This page describes the security practices Glumes IT follows when delivering Salesforce, CRM and analytics services. It is maintained by Glumes IT to answer common security and privacy questions from customers and partners.
We help customers configure Salesforce securely, handle sensitive CRM data responsibly, and maintain environments that meet their own security and governance requirements. Detailed security documentation and responses to vendor questionnaires are available under a signed NDA or Data Processing Agreement.
Every user, integration and consultant receives only the permissions needed for their role. We review profiles, permission sets, field-level security and public groups before go-live and on every release.
We enforce multi-factor authentication on all customer environments and our internal systems. OAuth and SAML SSO are configured wherever the customer's identity provider supports it.
Development, testing and production are separated by sandbox strategy.

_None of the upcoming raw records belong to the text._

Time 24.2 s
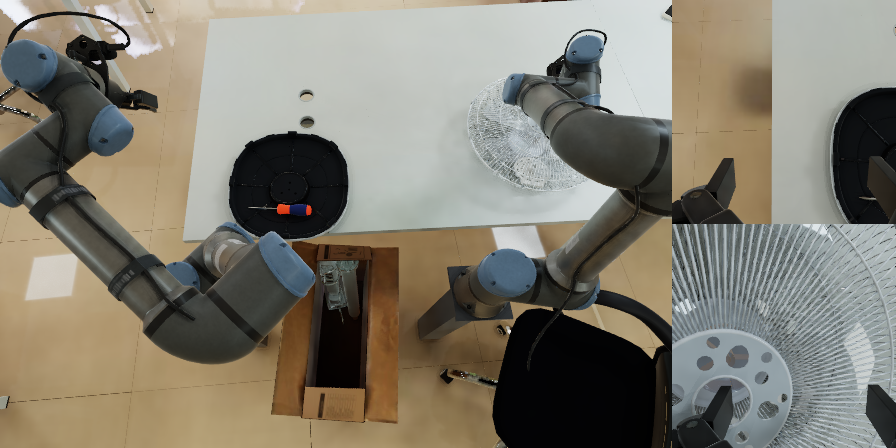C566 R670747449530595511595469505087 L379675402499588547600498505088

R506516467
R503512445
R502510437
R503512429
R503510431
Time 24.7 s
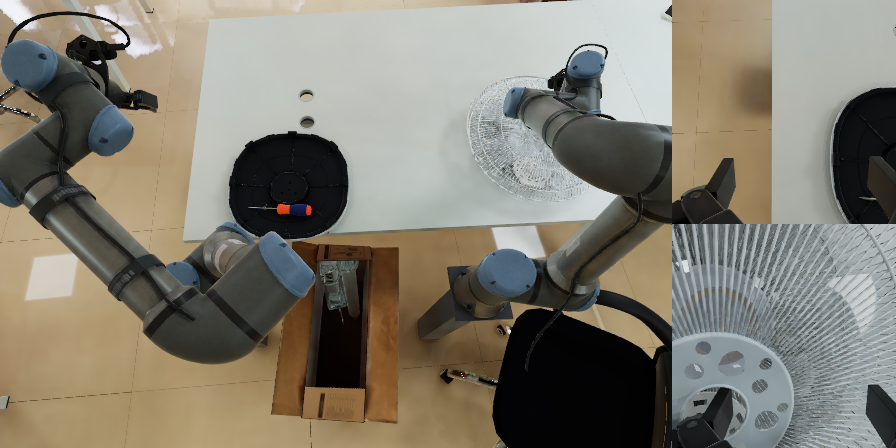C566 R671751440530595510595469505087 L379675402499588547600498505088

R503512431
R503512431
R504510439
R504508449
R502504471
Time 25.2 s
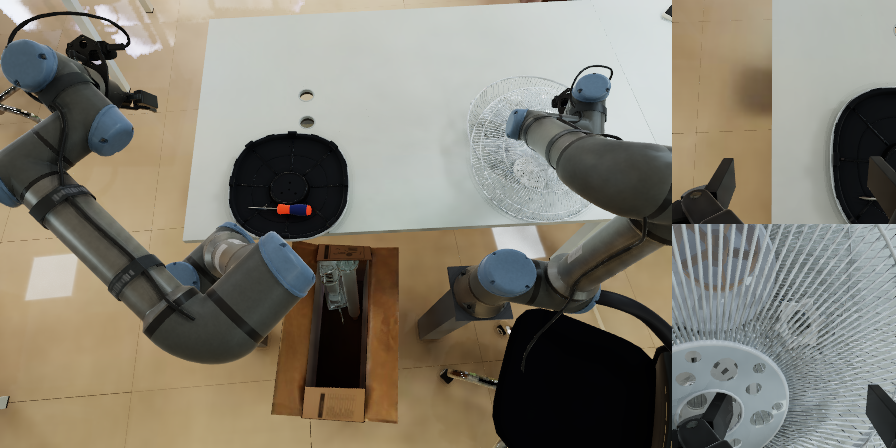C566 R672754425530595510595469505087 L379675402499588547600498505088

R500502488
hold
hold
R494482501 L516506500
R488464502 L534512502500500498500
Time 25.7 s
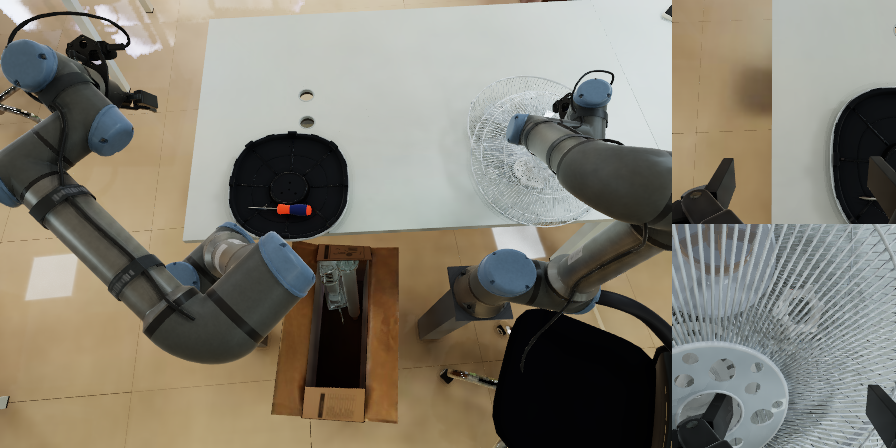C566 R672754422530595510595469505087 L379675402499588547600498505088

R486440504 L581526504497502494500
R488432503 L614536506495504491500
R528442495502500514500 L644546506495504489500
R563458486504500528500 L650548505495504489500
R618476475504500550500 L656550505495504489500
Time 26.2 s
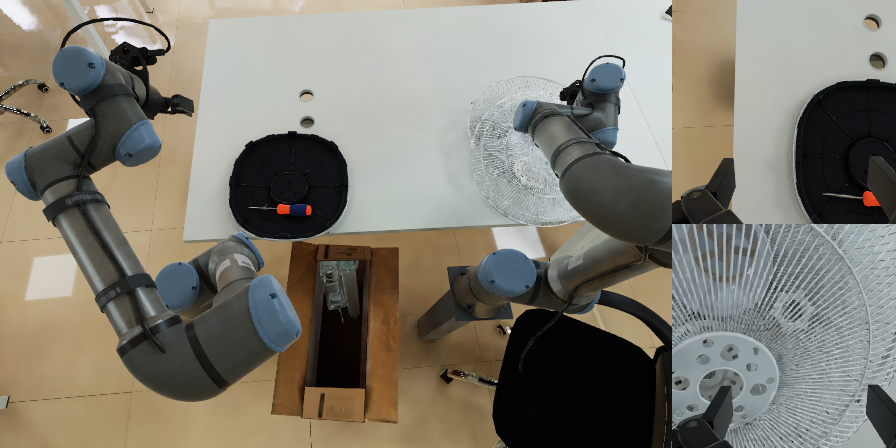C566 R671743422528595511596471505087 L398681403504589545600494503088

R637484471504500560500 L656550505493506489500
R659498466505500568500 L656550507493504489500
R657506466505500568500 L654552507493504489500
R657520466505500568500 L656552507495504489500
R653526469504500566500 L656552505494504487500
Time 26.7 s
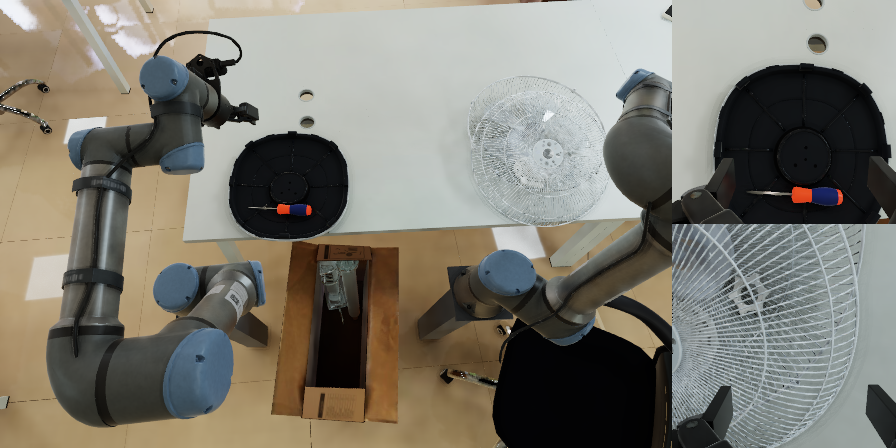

No live customer data is used in dev or QA sandboxes unless explicitly required, masked and approved.
We enable Salesforce audit logs, field history, login history and event monitoring where available. Access reviews and configuration backups are performed on a scheduled cadence.

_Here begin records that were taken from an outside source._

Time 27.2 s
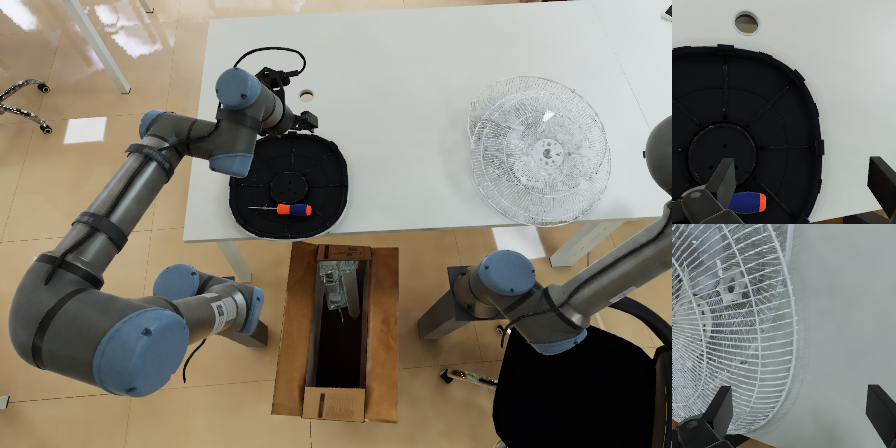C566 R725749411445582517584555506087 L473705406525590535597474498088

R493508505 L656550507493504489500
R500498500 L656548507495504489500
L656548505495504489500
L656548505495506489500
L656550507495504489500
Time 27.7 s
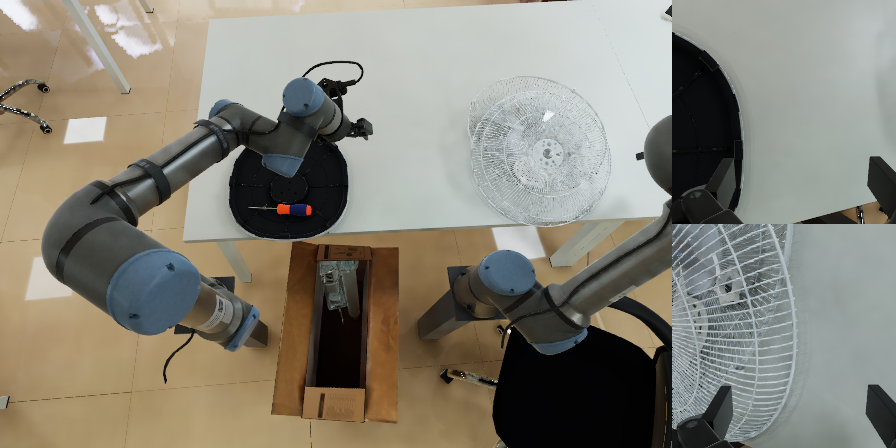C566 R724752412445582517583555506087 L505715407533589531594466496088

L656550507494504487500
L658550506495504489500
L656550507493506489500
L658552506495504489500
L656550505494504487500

Code is versioned, peer-reviewed and deployed through documented release management. Critical customisations are tested in sandbox before promotion, with rollback plans prepared.
Suspected data exposure, unauthorised access or configuration drift is escalated immediately. We notify the customer contact within 24 hours, contain the issue and document remediation.

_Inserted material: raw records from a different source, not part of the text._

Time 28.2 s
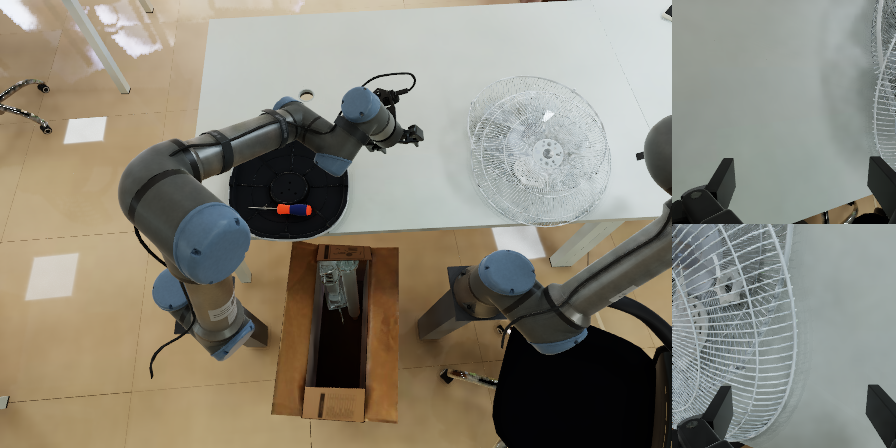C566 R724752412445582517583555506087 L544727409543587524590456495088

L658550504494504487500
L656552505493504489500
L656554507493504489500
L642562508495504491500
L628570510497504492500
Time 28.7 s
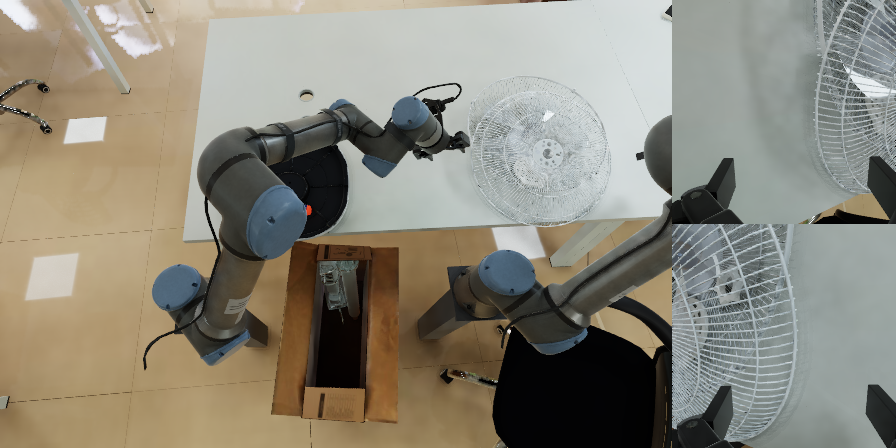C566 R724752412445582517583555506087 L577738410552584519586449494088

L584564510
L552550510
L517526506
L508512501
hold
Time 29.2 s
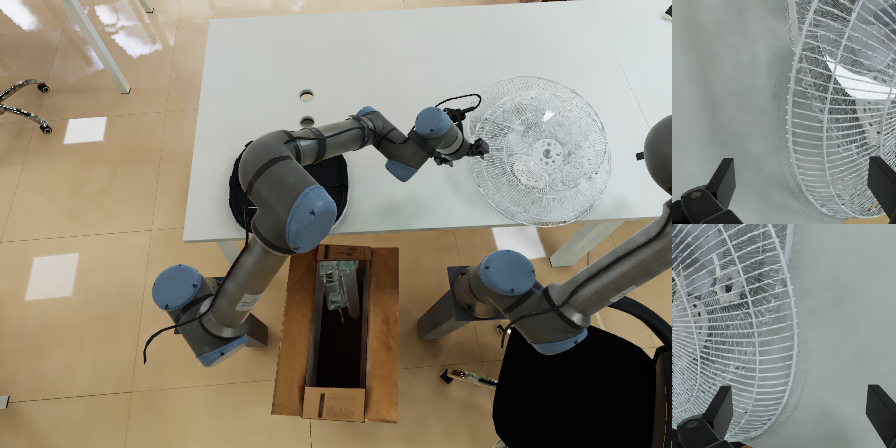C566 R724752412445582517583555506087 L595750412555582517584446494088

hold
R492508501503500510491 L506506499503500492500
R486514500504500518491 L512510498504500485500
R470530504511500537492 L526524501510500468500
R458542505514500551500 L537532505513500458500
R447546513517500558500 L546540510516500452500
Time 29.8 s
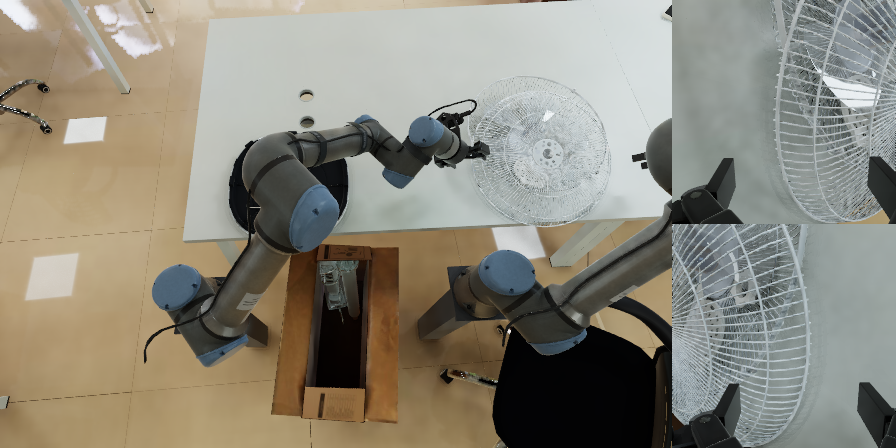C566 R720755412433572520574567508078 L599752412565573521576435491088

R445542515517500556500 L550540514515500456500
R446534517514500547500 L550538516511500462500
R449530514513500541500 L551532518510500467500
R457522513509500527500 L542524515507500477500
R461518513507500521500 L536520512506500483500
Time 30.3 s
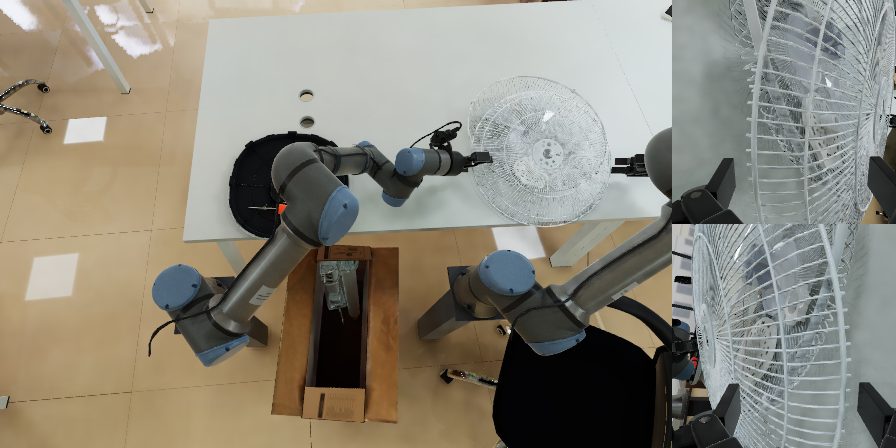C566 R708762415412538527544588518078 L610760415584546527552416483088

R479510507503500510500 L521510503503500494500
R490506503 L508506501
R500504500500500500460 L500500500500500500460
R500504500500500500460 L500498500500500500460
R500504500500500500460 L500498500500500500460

We do not operate our own data store for customer CRM data. Client data remains in the customer's Salesforce org and approved connected systems. Where we need access for implementation or support, it is granted through named, role-based accounts with the minimum permissions required and reviewed regularly.
We classify data we handle as confidential, do not use it for training AI models or commercial purposes, and return or delete project materials at the end of an engagement unless the customer requests otherwise.
We sign confidentiality agreements and data processing addenda before accessing sensitive customer environments. We can accommodate standard customer security questionnaires and procurement reviews.
Salesforce is responsible for the security of the cloud platform. Glumes IT is responsible for secure configuration, user access, data flows and customisations we build within the customer's org.
Our consultants hold current Salesforce certifications and follow Salesforce's security, architecture and AI trust guidelines. Detailed compliance attestations are available on request under NDA.
For sensitive issues, please contact us by email. We will acknowledge receipt and respond with next steps within one business day.
We provide security documentation, architecture diagrams and compliance responses to support enterprise procurement and Salesforce partner verification.